Pakistan Signs $7 Billion Loan Agreement with IMF, Committing to Tax Reforms
Islamabad:Pakistan has finalized a loan agreement of $7 billion with the International Monetary Fund (IMF), wherein the government has assured the IMF of implementing taxes on agricultural income and the retail sector, and increasing the number of taxpayers by including other sectors in the tax net.
Before the new agreement, what sectors did the IMF demand taxes on from the government?
It is known that during negotiations between the IMF and federal and provincial governments, the IMF demanded taxes on agricultural income, which the provincial governments have also accepted. Now, those earning more than 600,000 annually from agricultural income will have to pay tax, while those earning more than 10 million annually will have to pay a tax of 45% as income tax.
The IMF has demanded taxes on agricultural income and the livestock sector by October of the current year, while federal and provincial governments have also confirmed the implementation of these taxes.
The IMF has demanded an increase in taxes on the retail sector during negotiations with the government delegation, in addition to requesting an increase in taxes collected from exports.

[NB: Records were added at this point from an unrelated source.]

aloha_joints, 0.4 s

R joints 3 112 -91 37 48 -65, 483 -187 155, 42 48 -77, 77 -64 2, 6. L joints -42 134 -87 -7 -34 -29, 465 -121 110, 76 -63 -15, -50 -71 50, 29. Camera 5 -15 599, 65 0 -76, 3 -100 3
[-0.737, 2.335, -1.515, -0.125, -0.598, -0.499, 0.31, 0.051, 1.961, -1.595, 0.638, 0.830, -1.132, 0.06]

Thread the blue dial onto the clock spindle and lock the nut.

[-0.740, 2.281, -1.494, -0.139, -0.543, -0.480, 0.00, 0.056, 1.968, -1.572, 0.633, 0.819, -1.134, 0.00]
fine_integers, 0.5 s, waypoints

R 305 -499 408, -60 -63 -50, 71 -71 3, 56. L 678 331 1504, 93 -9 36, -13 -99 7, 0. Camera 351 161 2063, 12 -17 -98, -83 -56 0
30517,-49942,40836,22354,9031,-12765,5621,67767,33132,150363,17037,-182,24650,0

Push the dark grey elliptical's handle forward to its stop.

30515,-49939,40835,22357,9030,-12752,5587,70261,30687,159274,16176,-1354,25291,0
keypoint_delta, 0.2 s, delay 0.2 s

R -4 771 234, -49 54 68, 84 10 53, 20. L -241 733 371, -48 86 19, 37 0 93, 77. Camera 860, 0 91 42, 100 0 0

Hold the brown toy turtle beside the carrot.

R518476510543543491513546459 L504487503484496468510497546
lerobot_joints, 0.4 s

After the staff-level agreement, the IMF has also issued a statement stating that Pakistan needs reforms in fiscal and monetary policies, improvement in administrative matters of state-owned enterprises, increased human resources, and a conducive environment for investment in the country.
According to the IMF, after the agreements with Pakistan in 2023, inflation decreased, reserves increased, and economic stability improved in the country last year. Now, with the new agreements, there will be an increase in tax revenue, and there is a possibility of an increase in the tax-to-GDP ratio by up to 3%.